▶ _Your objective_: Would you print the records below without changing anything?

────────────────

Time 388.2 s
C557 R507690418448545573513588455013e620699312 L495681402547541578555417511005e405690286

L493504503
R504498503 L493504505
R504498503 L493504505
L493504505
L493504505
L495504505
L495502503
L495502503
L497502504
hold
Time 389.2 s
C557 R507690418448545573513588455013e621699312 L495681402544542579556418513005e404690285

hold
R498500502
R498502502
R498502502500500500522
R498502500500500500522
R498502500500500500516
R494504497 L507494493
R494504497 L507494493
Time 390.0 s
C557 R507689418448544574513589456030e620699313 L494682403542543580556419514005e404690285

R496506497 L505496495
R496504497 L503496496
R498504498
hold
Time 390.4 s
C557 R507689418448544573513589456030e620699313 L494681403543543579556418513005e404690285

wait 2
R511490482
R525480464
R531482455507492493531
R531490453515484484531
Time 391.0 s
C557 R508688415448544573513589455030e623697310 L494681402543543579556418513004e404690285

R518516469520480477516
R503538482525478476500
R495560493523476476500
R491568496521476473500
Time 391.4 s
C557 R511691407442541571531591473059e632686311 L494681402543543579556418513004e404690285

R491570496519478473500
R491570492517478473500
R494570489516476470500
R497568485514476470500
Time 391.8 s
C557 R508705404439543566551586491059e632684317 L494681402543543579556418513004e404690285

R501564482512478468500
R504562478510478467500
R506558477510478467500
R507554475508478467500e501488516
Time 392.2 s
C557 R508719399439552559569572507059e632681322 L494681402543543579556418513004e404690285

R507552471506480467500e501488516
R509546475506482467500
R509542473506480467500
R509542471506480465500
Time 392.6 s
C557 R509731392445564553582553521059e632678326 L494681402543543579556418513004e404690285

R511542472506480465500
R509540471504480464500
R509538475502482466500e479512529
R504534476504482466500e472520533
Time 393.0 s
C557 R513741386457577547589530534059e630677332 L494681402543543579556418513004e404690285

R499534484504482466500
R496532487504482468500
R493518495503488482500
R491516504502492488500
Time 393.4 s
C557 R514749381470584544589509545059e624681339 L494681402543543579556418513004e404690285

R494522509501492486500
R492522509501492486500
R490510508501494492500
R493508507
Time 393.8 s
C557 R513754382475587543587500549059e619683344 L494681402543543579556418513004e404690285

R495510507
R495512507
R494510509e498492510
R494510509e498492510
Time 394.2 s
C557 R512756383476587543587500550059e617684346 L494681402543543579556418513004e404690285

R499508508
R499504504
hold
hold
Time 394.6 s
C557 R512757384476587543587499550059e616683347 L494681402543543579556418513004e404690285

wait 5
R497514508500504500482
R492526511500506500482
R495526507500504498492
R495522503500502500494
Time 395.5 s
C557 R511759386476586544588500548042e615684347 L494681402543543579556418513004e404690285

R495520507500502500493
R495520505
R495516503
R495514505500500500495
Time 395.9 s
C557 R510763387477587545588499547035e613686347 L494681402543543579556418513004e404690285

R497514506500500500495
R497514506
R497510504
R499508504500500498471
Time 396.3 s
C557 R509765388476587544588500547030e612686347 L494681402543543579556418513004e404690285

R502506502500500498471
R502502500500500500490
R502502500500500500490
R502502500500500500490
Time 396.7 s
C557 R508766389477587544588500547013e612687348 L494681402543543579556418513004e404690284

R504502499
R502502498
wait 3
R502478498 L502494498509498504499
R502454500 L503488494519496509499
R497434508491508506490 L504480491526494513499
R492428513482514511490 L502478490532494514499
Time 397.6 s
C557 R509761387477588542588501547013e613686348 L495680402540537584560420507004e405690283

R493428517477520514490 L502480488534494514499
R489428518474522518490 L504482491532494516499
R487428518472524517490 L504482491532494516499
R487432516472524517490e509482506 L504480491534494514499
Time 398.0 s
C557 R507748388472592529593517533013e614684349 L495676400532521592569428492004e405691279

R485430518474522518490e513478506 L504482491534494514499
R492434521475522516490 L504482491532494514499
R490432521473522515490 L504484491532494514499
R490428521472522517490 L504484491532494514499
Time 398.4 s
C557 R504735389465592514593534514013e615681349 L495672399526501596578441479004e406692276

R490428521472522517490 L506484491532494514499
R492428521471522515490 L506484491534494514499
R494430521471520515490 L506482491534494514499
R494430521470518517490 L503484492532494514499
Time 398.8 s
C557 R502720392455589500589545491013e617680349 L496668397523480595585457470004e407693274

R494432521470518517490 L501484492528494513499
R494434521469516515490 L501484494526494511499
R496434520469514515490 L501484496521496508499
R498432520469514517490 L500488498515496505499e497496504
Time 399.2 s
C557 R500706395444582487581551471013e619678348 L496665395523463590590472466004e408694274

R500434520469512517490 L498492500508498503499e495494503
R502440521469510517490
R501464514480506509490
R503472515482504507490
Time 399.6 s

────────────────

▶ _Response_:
Time 388.2 s
C557 R507690418448545573513588455013e620699312 L495681402547541578555417511005e405690286

L493504503
R504498503 L493504505
R504498503 L493504505
L493504505
L493504505
L495504505
L495502503
L495502503
L497502504
hold
Time 389.2 s
C557 R507690418448545573513588455013e621699312 L495681402544542579556418513005e404690285

hold
R498500502
R498502502
R498502502500500500522
R498502500500500500522
R498502500500500500516
R494504497 L507494493
R494504497 L507494493
Time 390.0 s
C557 R507689418448544574513589456030e620699313 L494682403542543580556419514005e404690285

R496506497 L505496495
R496504497 L503496496
R498504498
hold
Time 390.4 s
C557 R507689418448544573513589456030e620699313 L494681403543543579556418513005e404690285

wait 2
R511490482
R525480464
R531482455507492493531
R531490453515484484531
Time 391.0 s
C557 R508688415448544573513589455030e623697310 L494681402543543579556418513004e404690285

R518516469520480477516
R503538482525478476500
R495560493523476476500
R491568496521476473500
Time 391.4 s
C557 R511691407442541571531591473059e632686311 L494681402543543579556418513004e404690285

R491570496519478473500
R491570492517478473500
R494570489516476470500
R497568485514476470500
Time 391.8 s
C557 R508705404439543566551586491059e632684317 L494681402543543579556418513004e404690285

R501564482512478468500
R504562478510478467500
R506558477510478467500
R507554475508478467500e501488516
Time 392.2 s
C557 R508719399439552559569572507059e632681322 L494681402543543579556418513004e404690285

R507552471506480467500e501488516
R509546475506482467500
R509542473506480467500
R509542471506480465500
Time 392.6 s
C557 R509731392445564553582553521059e632678326 L494681402543543579556418513004e404690285

R511542472506480465500
R509540471504480464500
R509538475502482466500e479512529
R504534476504482466500e472520533
Time 393.0 s
C557 R513741386457577547589530534059e630677332 L494681402543543579556418513004e404690285

R499534484504482466500
R496532487504482468500
R493518495503488482500
R491516504502492488500
Time 393.4 s
C557 R514749381470584544589509545059e624681339 L494681402543543579556418513004e404690285

R494522509501492486500
R492522509501492486500
R490510508501494492500
R493508507
Time 393.8 s
C557 R513754382475587543587500549059e619683344 L494681402543543579556418513004e404690285

R495510507
R495512507
R494510509e498492510
R494510509e498492510
Time 394.2 s
C557 R512756383476587543587500550059e617684346 L494681402543543579556418513004e404690285

R499508508
R499504504
hold
hold
Time 394.6 s
C557 R512757384476587543587499550059e616683347 L494681402543543579556418513004e404690285

wait 5
R497514508500504500482
R492526511500506500482
R495526507500504498492
R495522503500502500494
Time 395.5 s
C557 R511759386476586544588500548042e615684347 L494681402543543579556418513004e404690285

R495520507500502500493
R495520505
R495516503
R495514505500500500495
Time 395.9 s
C557 R510763387477587545588499547035e613686347 L494681402543543579556418513004e404690285

R497514506500500500495
R497514506
R497510504
R499508504500500498471
Time 396.3 s
C557 R509765388476587544588500547030e612686347 L494681402543543579556418513004e404690285

R502506502500500498471
R502502500500500500490
R502502500500500500490
R502502500500500500490
Time 396.7 s
C557 R508766389477587544588500547013e612687348 L494681402543543579556418513004e404690284

R504502499
R502502498
wait 3
R502478498 L502494498509498504499
R502454500 L503488494519496509499
R497434508491508506490 L504480491526494513499
R492428513482514511490 L502478490532494514499
Time 397.6 s
C557 R509761387477588542588501547013e613686348 L495680402540537584560420507004e405690283

R493428517477520514490 L502480488534494514499
R489428518474522518490 L504482491532494516499
R487428518472524517490 L504482491532494516499
R487432516472524517490e509482506 L504480491534494514499
Time 398.0 s
C557 R507748388472592529593517533013e614684349 L495676400532521592569428492004e405691279

R485430518474522518490e513478506 L504482491534494514499
R492434521475522516490 L504482491532494514499
R490432521473522515490 L504484491532494514499
R490428521472522517490 L504484491532494514499
Time 398.4 s
C557 R504735389465592514593534514013e615681349 L495672399526501596578441479004e406692276

R490428521472522517490 L506484491532494514499
R492428521471522515490 L506484491534494514499
R494430521471520515490 L506482491534494514499
R494430521470518517490 L503484492532494514499
Time 398.8 s
C557 R502720392455589500589545491013e617680349 L496668397523480595585457470004e407693274

R494432521470518517490 L501484492528494513499
R494434521469516515490 L501484494526494511499
R496434520469514515490 L501484496521496508499
R498432520469514517490 L500488498515496505499e497496504
Time 399.2 s
C557 R500706395444582487581551471013e619678348 L496665395523463590590472466004e408694274

R500434520469512517490 L498492500508498503499e495494503
R502440521469510517490
R501464514480506509490
R503472515482504507490
Time 399.6 s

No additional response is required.